In a preferred embodiment, this pump delivery mechanism can be an auger
screw having a variable speed. In another embodiment of the current
invention, the pump delivery mechanism also serves as an agitator to
maintain the mixture in a well mixed state before entering the pump. An
additional embodiment can include a hose that is internally lined with a
coating of polytetrafluoroethylene, such as is sold under the trademark
Teflon. A still further embodiment uses a hose that is structurally
reinforced. In a preferred embodiment of the current invention, a spray
nozzle is attached to the discharge end of the hose to facilitate
application of the mixture in the form of a spray. Another embodiment
incorporates a pump and a hose that are individually sealable so that the
individual pump and hose need not remain connected when they are sealed.
A more preferred embodiment of the current invention includes a receiving
chamber mounted to a pump delivery mechanism, which is attached to a pump.
A hose is also provided that has an input end attached to the pump
discharge port and the hose has a discharge end for applying the mixture,
wherein the hose is impervious to moisture, provides an internal surface
that does not adhere to the mixture, and has enough internal strength to
prevent radial expansion. In a preferred embodiment, the pump delivery
mechanism is in the form of a variable speed auger screw. A still more
preferred embodiment includes a hose that has an internal coating of
polytetrafluoroethylene such as that sold under the trademark Teflon. A
further embodiment can include a structurally reinforced hose that can
withstand pressures up to about 300 psig (pounds per square inch gauge) or
greater. To aid in spraying the mixture, a spray nozzle, preferably a
bifluid nozzle, can also be attached to the discharge end of the hose. Two
additional embodiments can include a pump and hose that are sealable
together and a pump and hose that are sealable individually.
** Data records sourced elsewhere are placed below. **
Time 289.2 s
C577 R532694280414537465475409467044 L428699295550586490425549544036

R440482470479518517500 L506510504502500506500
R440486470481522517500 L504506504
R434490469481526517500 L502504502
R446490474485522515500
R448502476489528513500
A still more preferred embodiment of the present invention includes a mixer
in which the liquid and solid components are admixed, a filter adjacent to
the discharge of the mixer and a receiving chamber located on the other
side of the filter to receive the mixture. An attached pump delivery
mechanism dispenses and meters the flow of the mixture to a pump and, in
the preferred embodiment, an attached pressure tube. The input end of a
hose is attached to the pressure tube and the discharge end is left loose,
wherein the hose is impermeable, nonadherent to the mixture, and
nonswellable. A nozzle is attached to the discharge end of the hose for
controlled spraying of the mixture. In the preferred embodiment the nozzle
is a bifluid nozzle.
In an another embodiment of the invention a steam emitter is attached to
the spray apparatus. This steam emitter allows steam to be applied to the
freshly sprayed composition in order to speed the curing of the silicone.
Steam can be supplied from any type of conventional source.
In accordance with another embodiment of the present invention, a method is
provided for applying a high viscosity mixture wherein a rotor-stator pump
is charged with an unreacted silicone-aggregate mixture, the mixture is
pumped from a pump into a hose that is impervious, nonadherent, and
nonswellable, which hose transports the mixture from its input end to its
discharge end. The unreacted mixture is then sprayed onto a surface and
allowed to cross link to form a stable surface.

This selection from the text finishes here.